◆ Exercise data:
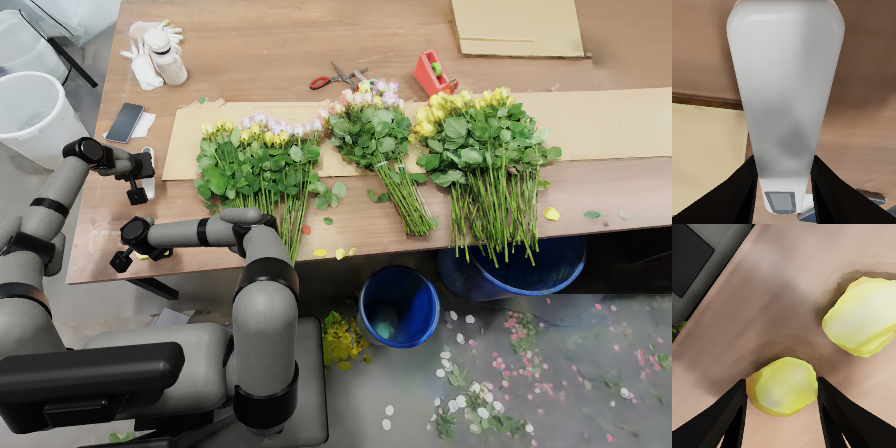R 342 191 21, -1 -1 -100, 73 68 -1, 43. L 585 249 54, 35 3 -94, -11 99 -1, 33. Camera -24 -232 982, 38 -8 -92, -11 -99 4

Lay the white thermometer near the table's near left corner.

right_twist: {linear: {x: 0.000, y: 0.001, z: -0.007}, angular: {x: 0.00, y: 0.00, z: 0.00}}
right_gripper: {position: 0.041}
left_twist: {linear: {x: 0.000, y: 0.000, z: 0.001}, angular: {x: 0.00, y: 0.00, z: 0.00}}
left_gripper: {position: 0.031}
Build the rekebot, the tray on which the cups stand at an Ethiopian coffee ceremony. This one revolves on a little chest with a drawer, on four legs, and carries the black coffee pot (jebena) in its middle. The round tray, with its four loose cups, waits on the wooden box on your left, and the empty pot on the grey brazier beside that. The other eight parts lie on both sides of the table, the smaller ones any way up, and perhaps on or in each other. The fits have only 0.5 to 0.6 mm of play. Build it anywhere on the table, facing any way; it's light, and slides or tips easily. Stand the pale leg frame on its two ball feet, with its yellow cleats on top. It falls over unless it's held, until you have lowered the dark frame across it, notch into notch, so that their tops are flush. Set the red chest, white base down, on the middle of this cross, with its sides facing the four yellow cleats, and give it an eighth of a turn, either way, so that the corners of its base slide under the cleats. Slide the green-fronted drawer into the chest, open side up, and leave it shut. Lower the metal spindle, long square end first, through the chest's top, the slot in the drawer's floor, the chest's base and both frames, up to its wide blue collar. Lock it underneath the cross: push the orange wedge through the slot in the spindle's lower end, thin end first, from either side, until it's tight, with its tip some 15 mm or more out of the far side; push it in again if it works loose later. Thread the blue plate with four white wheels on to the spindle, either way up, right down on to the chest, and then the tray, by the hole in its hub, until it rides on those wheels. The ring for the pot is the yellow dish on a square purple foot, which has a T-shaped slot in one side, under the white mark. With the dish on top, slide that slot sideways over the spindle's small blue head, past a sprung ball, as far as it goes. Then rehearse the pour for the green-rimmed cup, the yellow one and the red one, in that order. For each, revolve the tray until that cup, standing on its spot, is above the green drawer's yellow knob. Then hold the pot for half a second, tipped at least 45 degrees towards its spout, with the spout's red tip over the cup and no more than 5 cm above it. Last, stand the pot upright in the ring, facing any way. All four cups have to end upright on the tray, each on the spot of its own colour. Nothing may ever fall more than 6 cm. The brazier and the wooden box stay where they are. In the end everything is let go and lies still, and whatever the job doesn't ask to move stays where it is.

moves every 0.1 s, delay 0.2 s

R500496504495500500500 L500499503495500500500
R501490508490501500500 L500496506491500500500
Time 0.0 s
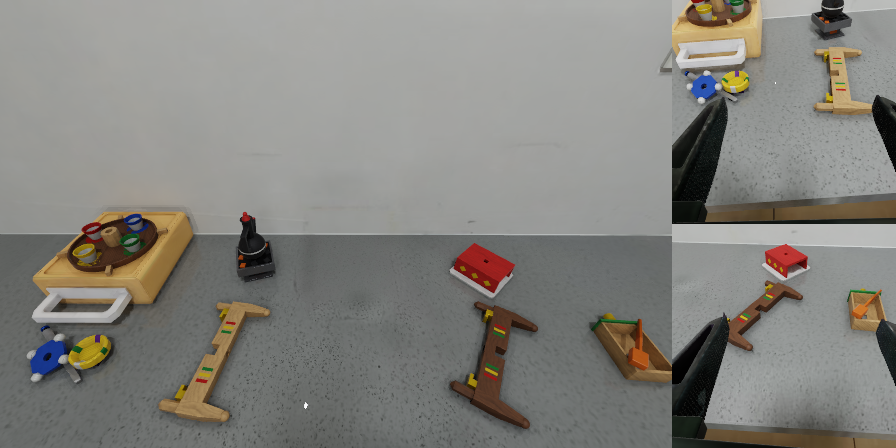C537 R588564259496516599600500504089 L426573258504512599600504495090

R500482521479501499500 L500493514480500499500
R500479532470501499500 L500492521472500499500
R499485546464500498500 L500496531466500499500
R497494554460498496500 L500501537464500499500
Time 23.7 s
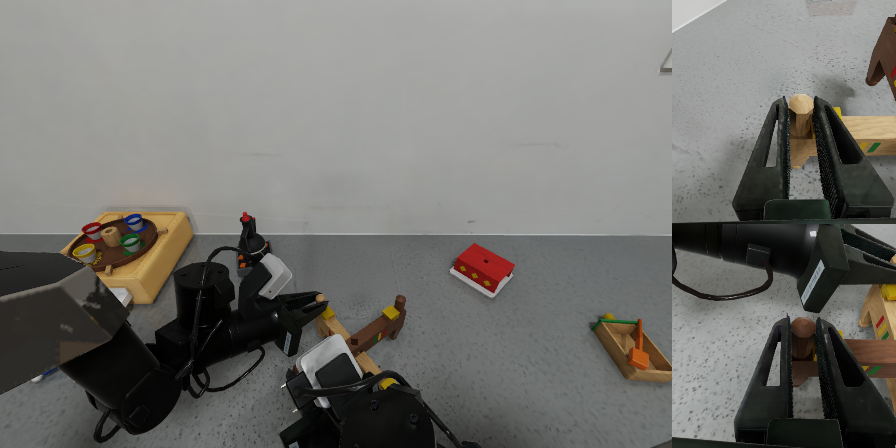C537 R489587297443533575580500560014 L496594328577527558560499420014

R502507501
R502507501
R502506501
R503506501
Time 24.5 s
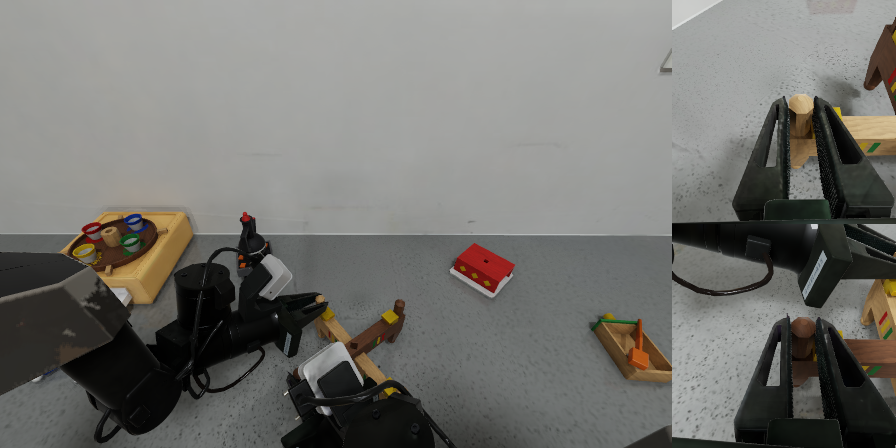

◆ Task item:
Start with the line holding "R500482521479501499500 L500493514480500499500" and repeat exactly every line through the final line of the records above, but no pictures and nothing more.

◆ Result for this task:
R500482521479501499500 L500493514480500499500
R500479532470501499500 L500492521472500499500
R499485546464500498500 L500496531466500499500
R497494554460498496500 L500501537464500499500
Time 23.7 s
C537 R489587297443533575580500560014 L496594328577527558560499420014

R502507501
R502507501
R502506501
R503506501
Time 24.5 s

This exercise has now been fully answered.